Namun, ada rasa hangat di telapak tangannya saat dia terjatuh dalam mimpi. Ada sosok yang menarik nya menuju cahaya putih, siapa dia ? " Raihan, Raihan, Raihan."
Asha bergumam lirih dan bola netra hitamnya bergerak ke kanan dan kekiri, mencari Raihan.
"Alhamdulillah, ya Allah. Asha," suara Umi terdengar dengan suara tangisan yang sudah pecah. Dia memeluk anaknya begitu erat tak seperti biasanya, ada rasa takut kehilangan.
" Alhamdulillah, makhluk itu tidak berhasil mengambil anakmu."
" Terimakasih Kiai Ali Bashari, " ucap Abi dengan berjabat tangan pada guru besarnya.
" Aku sarankan, jika Asha seperti ini lagi. Dia harus ke pondok dan kita melakukan ruwetan. Aku merasa ada orang lain yang menyimpan dendam dengannya."

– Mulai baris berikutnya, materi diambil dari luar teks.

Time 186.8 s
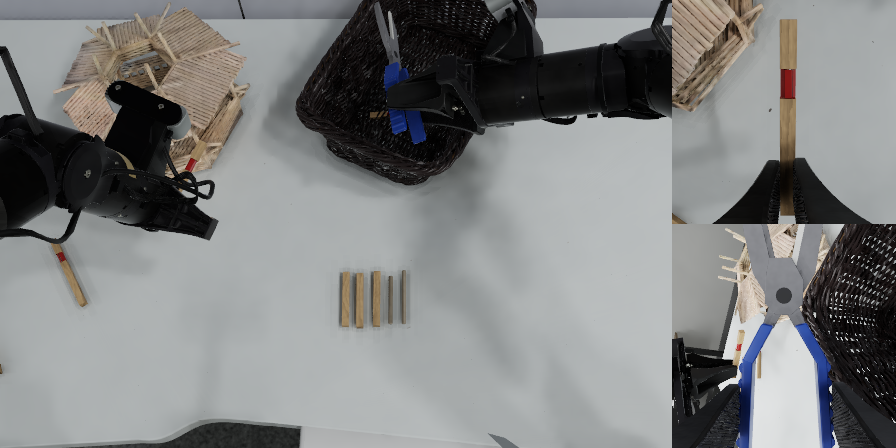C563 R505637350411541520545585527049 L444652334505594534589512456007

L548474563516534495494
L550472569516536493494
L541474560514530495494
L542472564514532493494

" Apa pak Kiai bisa melihat orang yang tidak menyukai anak saya. Hingga rumah tangganya seperti ini dan ... Raihan cucu saya dan anak yang masih di kandungannya. Sudah tidak ada semua Kiai, " pinta Umi dengan tangisan, agar Kiai Ali bisa membantu keluarganya.
" Itu semua rahasia Allah. Aku hanya bisa melihat dengan samar."
" Siapa Kiai ? Ya Allah. Astaghfirullah," kata Umi dengan memegang lengan Abi yang masih duduk bergeming mendengarkan penuturan guru besarnya.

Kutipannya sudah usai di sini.